As for injuries, several attempts have been made in recent years to establish global estimates of occupational disease. The estimates of the annual number of disease deaths of workers vary from about 325 000 to about 1.6 million, with the higher estimates probably the most accurate (Driscoll et al., 2005c). The recent Comparative Risk Assessment project of the World Health Organization (WHO) provided global estimates of fatal (and nonfatal) disease arising from carcinogens (Driscoll et al., 2005a), airborne exposures (Driscoll et al., 2005b), and injury risk factors (Concha-Barrientos et al., 2004). The disease estimates from the various studies have considerable uncertainty, arising in particular from missing, sparse, or old information on exposure and overall rates of death for specific diseases, and varying inclusion and exclusion criteria. There are no estimates at either national or global level of bystander disease deaths.

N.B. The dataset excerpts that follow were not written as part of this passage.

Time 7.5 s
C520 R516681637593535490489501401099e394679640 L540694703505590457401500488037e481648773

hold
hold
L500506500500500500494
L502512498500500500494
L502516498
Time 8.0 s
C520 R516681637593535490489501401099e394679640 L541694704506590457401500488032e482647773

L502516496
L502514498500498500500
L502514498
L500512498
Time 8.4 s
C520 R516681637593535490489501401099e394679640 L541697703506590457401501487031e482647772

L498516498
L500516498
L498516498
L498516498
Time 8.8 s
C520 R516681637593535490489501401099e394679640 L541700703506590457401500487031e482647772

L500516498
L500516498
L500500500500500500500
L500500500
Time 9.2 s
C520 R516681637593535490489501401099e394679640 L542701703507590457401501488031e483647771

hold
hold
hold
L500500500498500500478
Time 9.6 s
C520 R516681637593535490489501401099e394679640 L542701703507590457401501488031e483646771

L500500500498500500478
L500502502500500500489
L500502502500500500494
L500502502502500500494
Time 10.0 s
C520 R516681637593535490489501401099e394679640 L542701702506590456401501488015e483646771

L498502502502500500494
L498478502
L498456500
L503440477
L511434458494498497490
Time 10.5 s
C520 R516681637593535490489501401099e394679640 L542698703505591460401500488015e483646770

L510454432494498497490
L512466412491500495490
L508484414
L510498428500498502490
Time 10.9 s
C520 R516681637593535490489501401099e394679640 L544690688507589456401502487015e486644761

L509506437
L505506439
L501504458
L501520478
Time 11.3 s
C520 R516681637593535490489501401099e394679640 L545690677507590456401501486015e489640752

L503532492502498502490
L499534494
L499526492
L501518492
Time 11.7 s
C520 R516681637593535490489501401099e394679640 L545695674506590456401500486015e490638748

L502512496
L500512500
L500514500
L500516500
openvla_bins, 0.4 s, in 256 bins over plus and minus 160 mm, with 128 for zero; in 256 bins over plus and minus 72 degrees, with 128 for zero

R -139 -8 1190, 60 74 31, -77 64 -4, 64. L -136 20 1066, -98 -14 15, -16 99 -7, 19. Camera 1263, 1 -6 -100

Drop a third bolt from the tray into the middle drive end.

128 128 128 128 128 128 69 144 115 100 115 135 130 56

Nonfatal Injury And Disease
Global estimates of injury and disease usually focus on mortality, mainly because in the statistics collected by countries and institutions the mortality data are generally more comprehensive. However, nonfatal conditions can still result in considerable morbidity. Because it can be difficult to compare or combine the burdens arising from fatal and nonfatal conditions, several measures have been developed to enable this to be done. The most commonly used such measure is the disability-adjusted life year (DALY), which is a weighted estimate of the number of years lived with disability. The severity of the disability is described by the weighting. The DALY therefore represents the gap between the current situation and an ideal situation in which everyone achieves an agreed standard life expectancy in perfect health (Driscoll et al., 2005a).
On the basis of DALYs, which allow both fatal and nonfatal disorders to be included, the recently completed Comparative Risk Assessment project estimated that work-related exposures were responsible at a global level for about 37% of back pain, 16% of hearing loss, 13% of chronic obstructive pulmonary disease, 11% of asthma, 9% of lung cancer, 8% of injuries, and 2% of leukemia. Looking only at health-care workers, about 40% of hepatitis B and hepatitis C infections and 4.4% of HIV infections in these workers were estimated to be due to needlesticks (Concha-Barrientos et al., 2004).